- Leagues: Super League EuroLeague Women
- Founded: 2017; 9 years ago
- History: Çukurova Basketbol (2017–2020) ÇBK Mersin Yenişehir Belediyesi (2020–2023) Çukurova Basketbol Kulübü Mersin (2023–2025) ÇİMSA ÇBK Mersin (2025–present)
- Arena: Servet Tazegül Arena
- Location: Mersin, Turkey
- Team colors: Black-Orange
- President: Serdar Çevirgen
- Head coach: Ceyhun Yıldızoğlu
- Team captain: Asena Yalçın
- Championships: 1 EuroCup Women 2026 2 Turkish Cups 2022, 2025 1 Turkish Presidential Cup 2022
| Home | Away |

= Çukurova Basketbol =

Turkish women's basketball team

Former logo

Çukurova Basketbol Mersin (ÇBK Mersin), for sponsorship reasons ÇİMSA ÇBK Mersin, is a Turkish professional women's basketball club based in Mersin, Turkey. The club was founded in 2015 and currently competing in the Women's Basketball Super League.

==History==
The club was founded in 2015 under the name Çukurova Basketbol Mersin.

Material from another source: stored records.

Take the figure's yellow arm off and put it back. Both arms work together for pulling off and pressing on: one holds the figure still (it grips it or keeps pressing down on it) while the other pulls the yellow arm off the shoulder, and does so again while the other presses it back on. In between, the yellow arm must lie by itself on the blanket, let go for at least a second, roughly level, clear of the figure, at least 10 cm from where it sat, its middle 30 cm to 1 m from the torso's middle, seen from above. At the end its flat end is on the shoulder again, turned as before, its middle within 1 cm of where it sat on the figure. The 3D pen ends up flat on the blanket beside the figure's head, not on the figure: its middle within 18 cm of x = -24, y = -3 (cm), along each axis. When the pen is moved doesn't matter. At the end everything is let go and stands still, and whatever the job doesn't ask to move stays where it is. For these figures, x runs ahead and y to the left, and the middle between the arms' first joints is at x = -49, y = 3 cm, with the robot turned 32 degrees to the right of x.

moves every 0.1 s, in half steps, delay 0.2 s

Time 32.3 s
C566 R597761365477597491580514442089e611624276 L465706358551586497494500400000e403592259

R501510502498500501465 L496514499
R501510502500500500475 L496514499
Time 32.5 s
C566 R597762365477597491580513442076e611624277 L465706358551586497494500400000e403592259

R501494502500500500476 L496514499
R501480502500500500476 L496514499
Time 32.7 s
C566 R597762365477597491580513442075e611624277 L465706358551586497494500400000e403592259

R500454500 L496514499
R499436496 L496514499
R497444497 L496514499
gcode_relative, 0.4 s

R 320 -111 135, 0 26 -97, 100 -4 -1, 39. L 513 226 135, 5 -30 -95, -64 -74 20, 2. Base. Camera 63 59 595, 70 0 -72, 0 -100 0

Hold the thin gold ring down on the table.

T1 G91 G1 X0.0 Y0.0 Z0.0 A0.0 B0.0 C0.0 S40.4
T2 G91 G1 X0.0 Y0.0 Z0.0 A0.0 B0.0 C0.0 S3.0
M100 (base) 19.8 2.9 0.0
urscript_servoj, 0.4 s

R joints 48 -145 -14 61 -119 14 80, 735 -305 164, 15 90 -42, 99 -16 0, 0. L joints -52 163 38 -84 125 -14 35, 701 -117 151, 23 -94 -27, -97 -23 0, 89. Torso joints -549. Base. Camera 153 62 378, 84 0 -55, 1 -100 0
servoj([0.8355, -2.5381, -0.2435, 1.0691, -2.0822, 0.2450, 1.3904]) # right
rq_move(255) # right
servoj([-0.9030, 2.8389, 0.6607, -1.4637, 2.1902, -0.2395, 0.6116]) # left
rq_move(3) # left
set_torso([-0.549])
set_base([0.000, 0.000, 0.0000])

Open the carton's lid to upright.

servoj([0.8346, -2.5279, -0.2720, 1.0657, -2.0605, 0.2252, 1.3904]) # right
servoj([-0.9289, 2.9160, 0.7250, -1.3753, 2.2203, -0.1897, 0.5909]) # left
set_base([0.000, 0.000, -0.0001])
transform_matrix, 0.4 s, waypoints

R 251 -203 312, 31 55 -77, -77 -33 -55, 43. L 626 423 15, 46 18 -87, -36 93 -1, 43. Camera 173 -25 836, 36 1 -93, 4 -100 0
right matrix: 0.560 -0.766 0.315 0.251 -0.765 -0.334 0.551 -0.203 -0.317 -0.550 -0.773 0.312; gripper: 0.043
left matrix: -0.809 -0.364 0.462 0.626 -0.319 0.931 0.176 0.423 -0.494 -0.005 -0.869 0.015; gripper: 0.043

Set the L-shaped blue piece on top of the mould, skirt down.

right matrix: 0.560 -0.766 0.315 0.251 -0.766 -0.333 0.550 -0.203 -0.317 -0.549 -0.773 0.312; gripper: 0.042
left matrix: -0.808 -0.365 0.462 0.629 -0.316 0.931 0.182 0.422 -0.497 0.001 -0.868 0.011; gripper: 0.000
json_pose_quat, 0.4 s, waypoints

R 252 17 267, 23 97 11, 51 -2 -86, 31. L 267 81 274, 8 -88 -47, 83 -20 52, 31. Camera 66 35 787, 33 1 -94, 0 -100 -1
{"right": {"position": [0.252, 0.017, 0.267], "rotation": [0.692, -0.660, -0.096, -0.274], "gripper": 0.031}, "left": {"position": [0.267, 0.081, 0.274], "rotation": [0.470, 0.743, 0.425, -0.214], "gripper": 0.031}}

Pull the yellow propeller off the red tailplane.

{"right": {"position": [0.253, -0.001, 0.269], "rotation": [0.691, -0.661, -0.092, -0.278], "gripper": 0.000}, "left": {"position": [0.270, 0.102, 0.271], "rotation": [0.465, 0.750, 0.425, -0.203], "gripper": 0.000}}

In 2020 the team was rebranded to ÇBK Mersin. They joined the Super League for the 2017–18 season. Grine had left the league prior to the beginning of the 2017 season. After competing in the play-off semi finals in their first season, the club played in the play-off finals against Fenerbahçe in the 2018–19 season. The club lost to Fenerbahçe in the finals, but qualified to compete in EuroLeague Women in the 2019–20 season.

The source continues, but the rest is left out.